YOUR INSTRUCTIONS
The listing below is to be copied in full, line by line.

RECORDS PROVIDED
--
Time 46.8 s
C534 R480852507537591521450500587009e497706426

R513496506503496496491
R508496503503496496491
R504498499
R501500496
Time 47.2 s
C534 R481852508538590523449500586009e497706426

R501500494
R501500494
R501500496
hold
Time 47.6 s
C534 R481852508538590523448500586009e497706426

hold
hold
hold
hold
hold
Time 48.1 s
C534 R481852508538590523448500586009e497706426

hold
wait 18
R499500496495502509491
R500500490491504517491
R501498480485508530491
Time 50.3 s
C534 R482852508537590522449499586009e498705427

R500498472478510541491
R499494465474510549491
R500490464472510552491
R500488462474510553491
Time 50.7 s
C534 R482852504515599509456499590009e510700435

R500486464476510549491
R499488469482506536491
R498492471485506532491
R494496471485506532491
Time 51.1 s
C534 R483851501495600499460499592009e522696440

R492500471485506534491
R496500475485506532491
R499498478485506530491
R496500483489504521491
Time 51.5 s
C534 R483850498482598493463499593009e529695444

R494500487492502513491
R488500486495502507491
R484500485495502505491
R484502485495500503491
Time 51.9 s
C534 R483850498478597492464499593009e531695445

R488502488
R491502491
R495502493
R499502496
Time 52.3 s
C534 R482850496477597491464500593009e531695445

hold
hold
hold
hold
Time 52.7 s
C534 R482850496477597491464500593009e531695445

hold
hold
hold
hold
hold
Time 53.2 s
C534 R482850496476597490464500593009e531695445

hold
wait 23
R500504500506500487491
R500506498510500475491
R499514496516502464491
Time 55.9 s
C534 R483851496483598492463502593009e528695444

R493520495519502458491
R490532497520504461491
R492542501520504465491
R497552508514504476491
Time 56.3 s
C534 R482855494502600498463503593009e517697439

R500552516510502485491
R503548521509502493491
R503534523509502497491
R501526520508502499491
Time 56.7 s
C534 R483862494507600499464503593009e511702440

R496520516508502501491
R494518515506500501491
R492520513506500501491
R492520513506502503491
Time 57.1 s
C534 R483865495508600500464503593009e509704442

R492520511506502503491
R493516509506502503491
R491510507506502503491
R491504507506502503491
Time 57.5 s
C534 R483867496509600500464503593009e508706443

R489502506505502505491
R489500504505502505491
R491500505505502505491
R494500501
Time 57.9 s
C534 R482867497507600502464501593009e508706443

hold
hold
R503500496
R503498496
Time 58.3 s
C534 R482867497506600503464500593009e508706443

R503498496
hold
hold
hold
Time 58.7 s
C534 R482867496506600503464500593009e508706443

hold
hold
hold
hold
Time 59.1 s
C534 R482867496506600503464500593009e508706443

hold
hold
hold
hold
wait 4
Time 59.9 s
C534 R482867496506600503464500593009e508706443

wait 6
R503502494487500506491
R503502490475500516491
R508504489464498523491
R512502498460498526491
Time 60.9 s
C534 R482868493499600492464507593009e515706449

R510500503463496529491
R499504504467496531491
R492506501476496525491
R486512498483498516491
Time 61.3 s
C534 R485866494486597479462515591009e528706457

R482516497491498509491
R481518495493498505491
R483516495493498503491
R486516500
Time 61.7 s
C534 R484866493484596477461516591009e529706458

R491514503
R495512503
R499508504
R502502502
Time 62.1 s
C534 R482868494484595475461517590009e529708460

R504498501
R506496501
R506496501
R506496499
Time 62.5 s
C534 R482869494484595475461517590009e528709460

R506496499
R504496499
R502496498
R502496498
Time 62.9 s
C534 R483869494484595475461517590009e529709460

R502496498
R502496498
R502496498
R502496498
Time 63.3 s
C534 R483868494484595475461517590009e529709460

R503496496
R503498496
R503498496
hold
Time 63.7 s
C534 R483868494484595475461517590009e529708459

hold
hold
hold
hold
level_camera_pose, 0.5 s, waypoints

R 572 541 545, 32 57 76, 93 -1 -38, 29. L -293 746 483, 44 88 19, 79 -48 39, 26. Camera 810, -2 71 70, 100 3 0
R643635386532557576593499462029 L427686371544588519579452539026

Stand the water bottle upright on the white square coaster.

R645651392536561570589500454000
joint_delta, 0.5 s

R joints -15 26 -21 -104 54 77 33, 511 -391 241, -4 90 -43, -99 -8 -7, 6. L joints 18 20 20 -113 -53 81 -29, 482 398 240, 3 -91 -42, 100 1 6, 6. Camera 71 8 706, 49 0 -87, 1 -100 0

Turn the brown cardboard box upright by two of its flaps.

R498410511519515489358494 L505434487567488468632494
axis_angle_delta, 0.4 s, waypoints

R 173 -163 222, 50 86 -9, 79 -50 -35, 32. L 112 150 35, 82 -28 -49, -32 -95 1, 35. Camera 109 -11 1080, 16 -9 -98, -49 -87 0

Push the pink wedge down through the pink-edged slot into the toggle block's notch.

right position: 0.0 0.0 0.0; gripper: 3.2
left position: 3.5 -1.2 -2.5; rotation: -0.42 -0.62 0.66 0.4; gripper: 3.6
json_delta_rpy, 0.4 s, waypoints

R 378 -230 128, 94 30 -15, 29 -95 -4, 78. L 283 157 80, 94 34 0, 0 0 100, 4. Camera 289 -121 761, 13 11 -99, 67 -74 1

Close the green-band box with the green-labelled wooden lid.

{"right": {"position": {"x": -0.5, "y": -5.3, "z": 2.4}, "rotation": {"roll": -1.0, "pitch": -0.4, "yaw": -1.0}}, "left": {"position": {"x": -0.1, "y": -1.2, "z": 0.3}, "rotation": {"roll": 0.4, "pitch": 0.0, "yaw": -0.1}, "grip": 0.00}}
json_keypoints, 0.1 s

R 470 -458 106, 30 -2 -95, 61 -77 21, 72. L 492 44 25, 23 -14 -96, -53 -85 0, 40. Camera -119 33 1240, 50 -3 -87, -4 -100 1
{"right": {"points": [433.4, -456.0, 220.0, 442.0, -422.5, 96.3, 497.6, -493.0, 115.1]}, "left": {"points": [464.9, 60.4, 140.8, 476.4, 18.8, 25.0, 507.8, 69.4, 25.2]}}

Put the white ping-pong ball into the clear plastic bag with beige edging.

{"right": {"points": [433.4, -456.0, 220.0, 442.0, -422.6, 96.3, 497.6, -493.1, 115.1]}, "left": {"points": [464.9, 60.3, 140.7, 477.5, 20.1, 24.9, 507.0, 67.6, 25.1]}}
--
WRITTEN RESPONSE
Time 46.8 s
C534 R480852507537591521450500587009e497706426

R513496506503496496491
R508496503503496496491
R504498499
R501500496
Time 47.2 s
C534 R481852508538590523449500586009e497706426

R501500494
R501500494
R501500496
hold
Time 47.6 s
C534 R481852508538590523448500586009e497706426

hold
hold
hold
hold
hold
Time 48.1 s
C534 R481852508538590523448500586009e497706426

hold
wait 18
R499500496495502509491
R500500490491504517491
R501498480485508530491
Time 50.3 s
C534 R482852508537590522449499586009e498705427

R500498472478510541491
R499494465474510549491
R500490464472510552491
R500488462474510553491
Time 50.7 s
C534 R482852504515599509456499590009e510700435

R500486464476510549491
R499488469482506536491
R498492471485506532491
R494496471485506532491
Time 51.1 s
C534 R483851501495600499460499592009e522696440

R492500471485506534491
R496500475485506532491
R499498478485506530491
R496500483489504521491
Time 51.5 s
C534 R483850498482598493463499593009e529695444

R494500487492502513491
R488500486495502507491
R484500485495502505491
R484502485495500503491
Time 51.9 s
C534 R483850498478597492464499593009e531695445

R488502488
R491502491
R495502493
R499502496
Time 52.3 s
C534 R482850496477597491464500593009e531695445

hold
hold
hold
hold
Time 52.7 s
C534 R482850496477597491464500593009e531695445

hold
hold
hold
hold
hold
Time 53.2 s
C534 R482850496476597490464500593009e531695445

hold
wait 23
R500504500506500487491
R500506498510500475491
R499514496516502464491
Time 55.9 s
C534 R483851496483598492463502593009e528695444

R493520495519502458491
R490532497520504461491
R492542501520504465491
R497552508514504476491
Time 56.3 s
C534 R482855494502600498463503593009e517697439

R500552516510502485491
R503548521509502493491
R503534523509502497491
R501526520508502499491
Time 56.7 s
C534 R483862494507600499464503593009e511702440

R496520516508502501491
R494518515506500501491
R492520513506500501491
R492520513506502503491
Time 57.1 s
C534 R483865495508600500464503593009e509704442

R492520511506502503491
R493516509506502503491
R491510507506502503491
R491504507506502503491
Time 57.5 s
C534 R483867496509600500464503593009e508706443

R489502506505502505491
R489500504505502505491
R491500505505502505491
R494500501
Time 57.9 s
C534 R482867497507600502464501593009e508706443

hold
hold
R503500496
R503498496
Time 58.3 s
C534 R482867497506600503464500593009e508706443

R503498496
hold
hold
hold
Time 58.7 s
C534 R482867496506600503464500593009e508706443

hold
hold
hold
hold
Time 59.1 s
C534 R482867496506600503464500593009e508706443

hold
hold
hold
hold
wait 4
Time 59.9 s
C534 R482867496506600503464500593009e508706443

wait 6
R503502494487500506491
R503502490475500516491
R508504489464498523491
R512502498460498526491
Time 60.9 s
C534 R482868493499600492464507593009e515706449

R510500503463496529491
R499504504467496531491
R492506501476496525491
R486512498483498516491
Time 61.3 s
C534 R485866494486597479462515591009e528706457

R482516497491498509491
R481518495493498505491
R483516495493498503491
R486516500
Time 61.7 s
C534 R484866493484596477461516591009e529706458

R491514503
R495512503
R499508504
R502502502
Time 62.1 s
C534 R482868494484595475461517590009e529708460

R504498501
R506496501
R506496501
R506496499
Time 62.5 s
C534 R482869494484595475461517590009e528709460

R506496499
R504496499
R502496498
R502496498
Time 62.9 s
C534 R483869494484595475461517590009e529709460

R502496498
R502496498
R502496498
R502496498
Time 63.3 s
C534 R483868494484595475461517590009e529709460

R503496496
R503498496
R503498496
hold
Time 63.7 s
C534 R483868494484595475461517590009e529708459

hold
hold
hold
hold
level_camera_pose, 0.5 s, waypoints

R 572 541 545, 32 57 76, 93 -1 -38, 29. L -293 746 483, 44 88 19, 79 -48 39, 26. Camera 810, -2 71 70, 100 3 0
R643635386532557576593499462029 L427686371544588519579452539026

Stand the water bottle upright on the white square coaster.

R645651392536561570589500454000
joint_delta, 0.5 s

R joints -15 26 -21 -104 54 77 33, 511 -391 241, -4 90 -43, -99 -8 -7, 6. L joints 18 20 20 -113 -53 81 -29, 482 398 240, 3 -91 -42, 100 1 6, 6. Camera 71 8 706, 49 0 -87, 1 -100 0

Turn the brown cardboard box upright by two of its flaps.

R498410511519515489358494 L505434487567488468632494
axis_angle_delta, 0.4 s, waypoints

R 173 -163 222, 50 86 -9, 79 -50 -35, 32. L 112 150 35, 82 -28 -49, -32 -95 1, 35. Camera 109 -11 1080, 16 -9 -98, -49 -87 0

Push the pink wedge down through the pink-edged slot into the toggle block's notch.

right position: 0.0 0.0 0.0; gripper: 3.2
left position: 3.5 -1.2 -2.5; rotation: -0.42 -0.62 0.66 0.4; gripper: 3.6
json_delta_rpy, 0.4 s, waypoints

R 378 -230 128, 94 30 -15, 29 -95 -4, 78. L 283 157 80, 94 34 0, 0 0 100, 4. Camera 289 -121 761, 13 11 -99, 67 -74 1

Close the green-band box with the green-labelled wooden lid.

{"right": {"position": {"x": -0.5, "y": -5.3, "z": 2.4}, "rotation": {"roll": -1.0, "pitch": -0.4, "yaw": -1.0}}, "left": {"position": {"x": -0.1, "y": -1.2, "z": 0.3}, "rotation": {"roll": 0.4, "pitch": 0.0, "yaw": -0.1}, "grip": 0.00}}
json_keypoints, 0.1 s

R 470 -458 106, 30 -2 -95, 61 -77 21, 72. L 492 44 25, 23 -14 -96, -53 -85 0, 40. Camera -119 33 1240, 50 -3 -87, -4 -100 1
{"right": {"points": [433.4, -456.0, 220.0, 442.0, -422.5, 96.3, 497.6, -493.0, 115.1]}, "left": {"points": [464.9, 60.4, 140.8, 476.4, 18.8, 25.0, 507.8, 69.4, 25.2]}}

Put the white ping-pong ball into the clear plastic bag with beige edging.

{"right": {"points": [433.4, -456.0, 220.0, 442.0, -422.6, 96.3, 497.6, -493.1, 115.1]}, "left": {"points": [464.9, 60.3, 140.7, 477.5, 20.1, 24.9, 507.0, 67.6, 25.1]}}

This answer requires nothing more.